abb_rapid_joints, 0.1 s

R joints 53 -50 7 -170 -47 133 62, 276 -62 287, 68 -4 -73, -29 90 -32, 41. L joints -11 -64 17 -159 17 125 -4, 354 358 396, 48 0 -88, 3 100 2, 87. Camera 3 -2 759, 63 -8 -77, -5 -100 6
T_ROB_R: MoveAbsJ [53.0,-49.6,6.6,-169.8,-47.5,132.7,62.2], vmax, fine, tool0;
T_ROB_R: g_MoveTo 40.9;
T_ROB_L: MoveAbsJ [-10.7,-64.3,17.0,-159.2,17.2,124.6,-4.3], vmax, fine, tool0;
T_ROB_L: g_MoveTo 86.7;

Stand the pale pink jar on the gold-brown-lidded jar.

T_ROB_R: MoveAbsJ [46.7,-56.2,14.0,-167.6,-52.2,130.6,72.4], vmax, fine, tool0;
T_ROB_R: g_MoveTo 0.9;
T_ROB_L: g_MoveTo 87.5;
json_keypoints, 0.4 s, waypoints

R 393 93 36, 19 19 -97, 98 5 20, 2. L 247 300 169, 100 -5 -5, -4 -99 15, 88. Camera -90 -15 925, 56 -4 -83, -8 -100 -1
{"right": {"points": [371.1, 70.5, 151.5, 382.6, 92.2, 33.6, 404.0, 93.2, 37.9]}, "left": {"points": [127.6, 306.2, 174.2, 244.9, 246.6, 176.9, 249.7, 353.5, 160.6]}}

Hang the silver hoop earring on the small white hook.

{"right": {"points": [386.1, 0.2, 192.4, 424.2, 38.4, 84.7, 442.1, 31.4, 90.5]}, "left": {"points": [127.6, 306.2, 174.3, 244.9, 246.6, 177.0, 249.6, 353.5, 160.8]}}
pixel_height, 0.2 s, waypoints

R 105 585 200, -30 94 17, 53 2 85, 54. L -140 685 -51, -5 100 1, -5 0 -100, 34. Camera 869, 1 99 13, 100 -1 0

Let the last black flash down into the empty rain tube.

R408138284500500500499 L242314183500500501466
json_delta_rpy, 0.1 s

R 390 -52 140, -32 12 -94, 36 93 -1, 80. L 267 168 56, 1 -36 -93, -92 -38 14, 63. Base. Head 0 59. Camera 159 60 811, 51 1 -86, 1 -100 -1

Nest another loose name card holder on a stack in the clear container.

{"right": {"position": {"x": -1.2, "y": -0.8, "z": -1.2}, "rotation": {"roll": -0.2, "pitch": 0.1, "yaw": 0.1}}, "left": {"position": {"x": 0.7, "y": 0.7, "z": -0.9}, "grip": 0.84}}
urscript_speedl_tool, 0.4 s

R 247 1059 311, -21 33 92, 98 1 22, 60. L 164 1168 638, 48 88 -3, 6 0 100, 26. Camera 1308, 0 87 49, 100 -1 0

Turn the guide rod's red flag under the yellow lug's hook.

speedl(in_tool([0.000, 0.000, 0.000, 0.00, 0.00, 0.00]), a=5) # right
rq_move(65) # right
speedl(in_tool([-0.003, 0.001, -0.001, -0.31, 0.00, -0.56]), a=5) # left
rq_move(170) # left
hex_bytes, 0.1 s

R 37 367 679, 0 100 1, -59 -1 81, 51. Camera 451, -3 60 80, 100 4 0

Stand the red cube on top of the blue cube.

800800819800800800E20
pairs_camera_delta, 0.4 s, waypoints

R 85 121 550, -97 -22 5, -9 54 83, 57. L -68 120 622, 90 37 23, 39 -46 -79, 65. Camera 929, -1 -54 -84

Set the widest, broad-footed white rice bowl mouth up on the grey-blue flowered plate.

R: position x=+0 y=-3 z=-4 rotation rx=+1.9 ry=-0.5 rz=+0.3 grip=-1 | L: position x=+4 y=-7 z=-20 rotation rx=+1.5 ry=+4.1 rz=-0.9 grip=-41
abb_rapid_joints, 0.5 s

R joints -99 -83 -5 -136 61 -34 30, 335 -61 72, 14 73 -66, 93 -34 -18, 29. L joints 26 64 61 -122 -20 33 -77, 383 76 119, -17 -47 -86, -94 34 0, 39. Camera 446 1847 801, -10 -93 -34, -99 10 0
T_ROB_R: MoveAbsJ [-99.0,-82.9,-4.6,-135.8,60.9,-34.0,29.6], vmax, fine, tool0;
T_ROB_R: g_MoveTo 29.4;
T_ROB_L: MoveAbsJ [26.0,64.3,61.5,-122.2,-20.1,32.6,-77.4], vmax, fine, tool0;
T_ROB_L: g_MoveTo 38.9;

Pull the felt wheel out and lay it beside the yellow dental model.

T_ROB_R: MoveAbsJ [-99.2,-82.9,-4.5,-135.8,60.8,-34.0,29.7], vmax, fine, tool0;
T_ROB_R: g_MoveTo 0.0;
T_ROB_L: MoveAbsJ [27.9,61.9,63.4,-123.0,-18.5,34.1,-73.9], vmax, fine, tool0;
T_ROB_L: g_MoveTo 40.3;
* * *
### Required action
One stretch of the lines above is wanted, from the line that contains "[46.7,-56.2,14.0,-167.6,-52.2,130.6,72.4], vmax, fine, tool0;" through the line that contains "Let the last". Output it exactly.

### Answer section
T_ROB_R: MoveAbsJ [46.7,-56.2,14.0,-167.6,-52.2,130.6,72.4], vmax, fine, tool0;
T_ROB_R: g_MoveTo 0.9;
T_ROB_L: g_MoveTo 87.5;
json_keypoints, 0.4 s, waypoints

R 393 93 36, 19 19 -97, 98 5 20, 2. L 247 300 169, 100 -5 -5, -4 -99 15, 88. Camera -90 -15 925, 56 -4 -83, -8 -100 -1
{"right": {"points": [371.1, 70.5, 151.5, 382.6, 92.2, 33.6, 404.0, 93.2, 37.9]}, "left": {"points": [127.6, 306.2, 174.2, 244.9, 246.6, 176.9, 249.7, 353.5, 160.6]}}

Hang the silver hoop earring on the small white hook.

{"right": {"points": [386.1, 0.2, 192.4, 424.2, 38.4, 84.7, 442.1, 31.4, 90.5]}, "left": {"points": [127.6, 306.2, 174.3, 244.9, 246.6, 177.0, 249.6, 353.5, 160.8]}}
pixel_height, 0.2 s, waypoints

R 105 585 200, -30 94 17, 53 2 85, 54. L -140 685 -51, -5 100 1, -5 0 -100, 34. Camera 869, 1 99 13, 100 -1 0

Let the last black flash down into the empty rain tube.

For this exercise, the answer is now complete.